3D MTF estimation using sphere phantoms for cone-beam computed tomography systems

Purpose: For cone-beam computed tomography (CBCT) systems, we propose a sphere phantom based method to estimate the full three-dimensional (3D) modulation transfer function (MTF).

Methods: The FDK reconstruction of CBCT system in a local region was modeled by a triple convolution operator. Afterward, we calculated the directional projections of ideal and reconstructed sphere phantoms into a two-dimensional (2D) plane for multiple views. To estimate the projected 3D point spread function (PSF), we applied the 2D Richardson-Lucy deconvolution with Tikhonov-Miller (RL-TM). After estimating the projected 3D PSF from multiple views, the full 3D PSF was estimated by performing filtered backprojection. Then, the full 3D MTF was calculated by taking the modulus of the Fourier transform of the estimated 3D PSF. To validate the proposed method, we reconstructed sphere phantoms from simulation and experiment data. We simulated ideal 3D MTFs and compared them with the estimated 3D MTFs along the $f_z$ -, $f_x$ -, and $f_{{45}^{\circ }}$ -directions. The full-width at half-maximum (FWHM) and full-width at tenth-maximum (FWTM) values were compared between ideal and estimated 3D MTFs.

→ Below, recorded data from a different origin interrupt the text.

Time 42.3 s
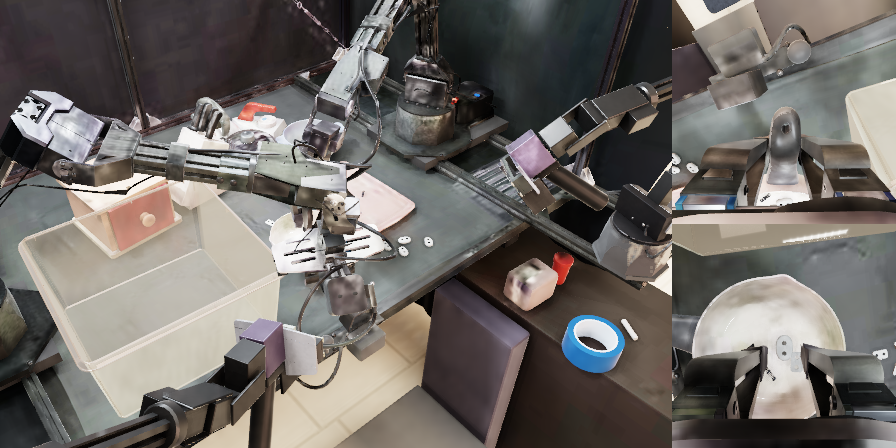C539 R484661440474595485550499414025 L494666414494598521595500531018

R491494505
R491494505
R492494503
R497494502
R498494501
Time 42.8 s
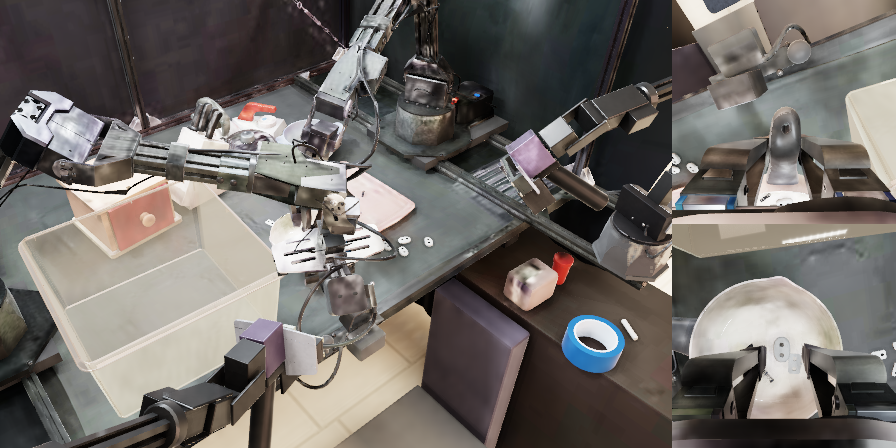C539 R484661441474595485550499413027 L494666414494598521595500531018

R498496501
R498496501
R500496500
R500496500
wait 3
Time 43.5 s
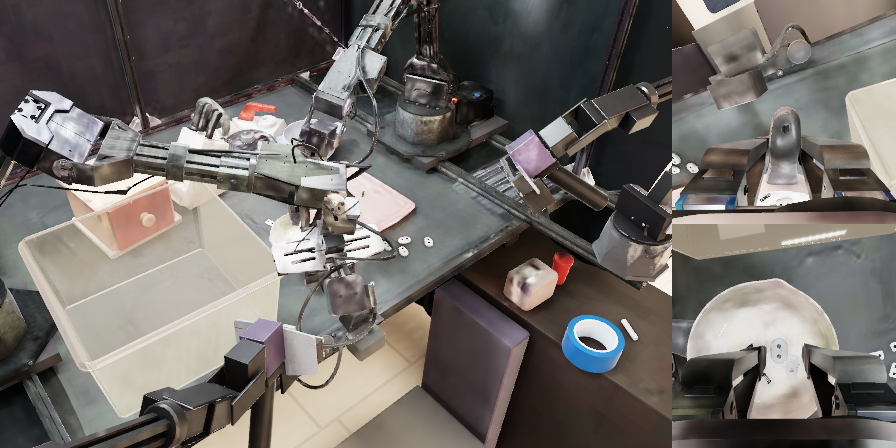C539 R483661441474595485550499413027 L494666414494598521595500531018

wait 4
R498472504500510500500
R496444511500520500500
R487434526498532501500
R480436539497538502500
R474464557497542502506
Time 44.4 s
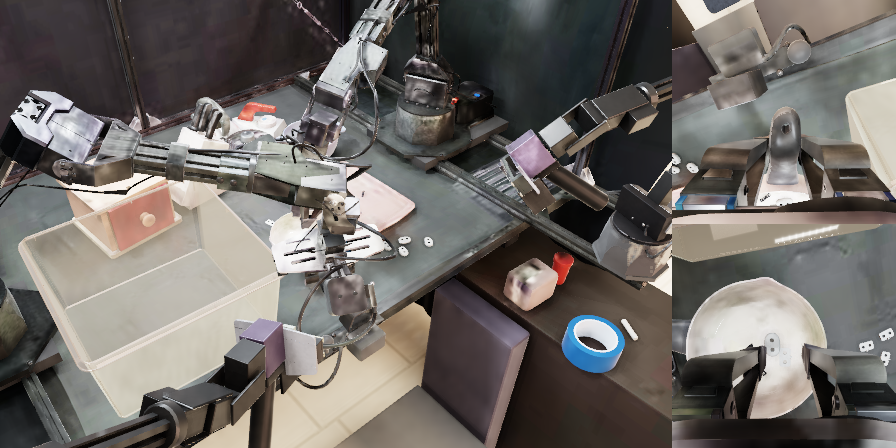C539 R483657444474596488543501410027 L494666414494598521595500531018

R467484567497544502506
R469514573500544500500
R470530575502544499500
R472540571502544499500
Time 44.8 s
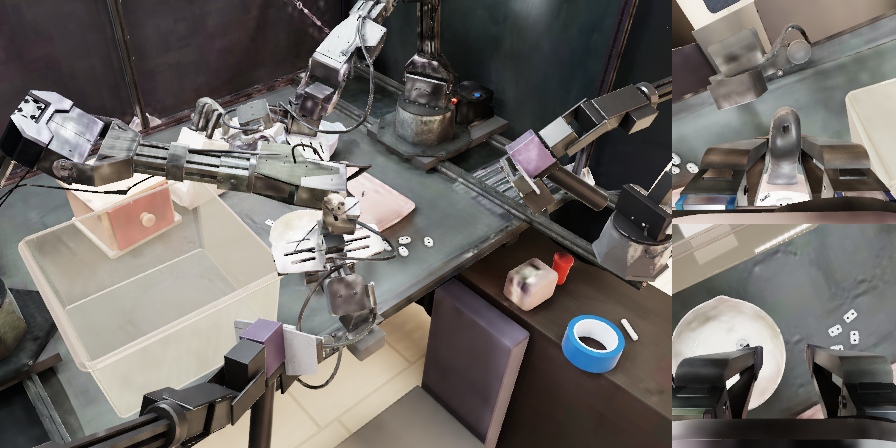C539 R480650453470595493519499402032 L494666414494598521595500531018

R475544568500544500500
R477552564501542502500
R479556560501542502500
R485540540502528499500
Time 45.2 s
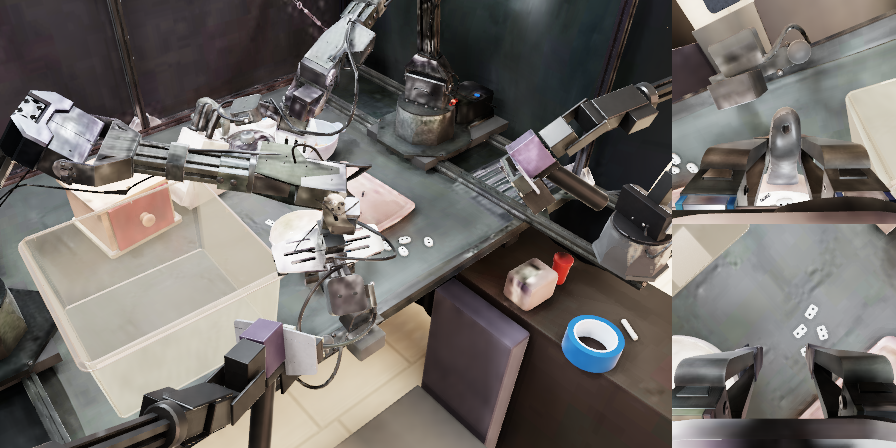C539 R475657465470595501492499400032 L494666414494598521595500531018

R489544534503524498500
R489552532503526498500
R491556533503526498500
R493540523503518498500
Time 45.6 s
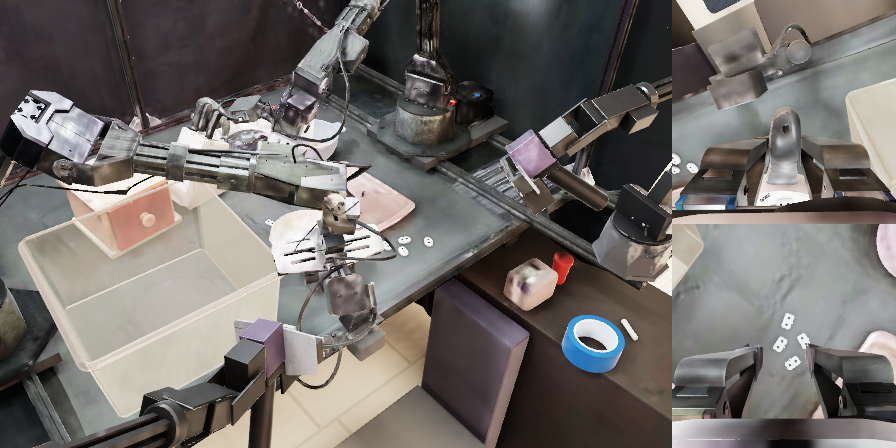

Results: The estimated 3D MTFs from both the simulation and experiment results show qualitative similarity in their shapes with the ideal 3D MTFs; FWHM and FWTM results quantitatively show that the proposed method provides reliable estimation performance. In particular, the estimated 3D MTF in a missing cone region was correctly matched with the corresponding ideal 3D MTF.

Conclusions: In this work, we proposed a full 3D MTF estimation method for CBCT systems. Based on the results, we believe that the proposed method can be used to evaluate the spatial resolution performance of CBCT systems.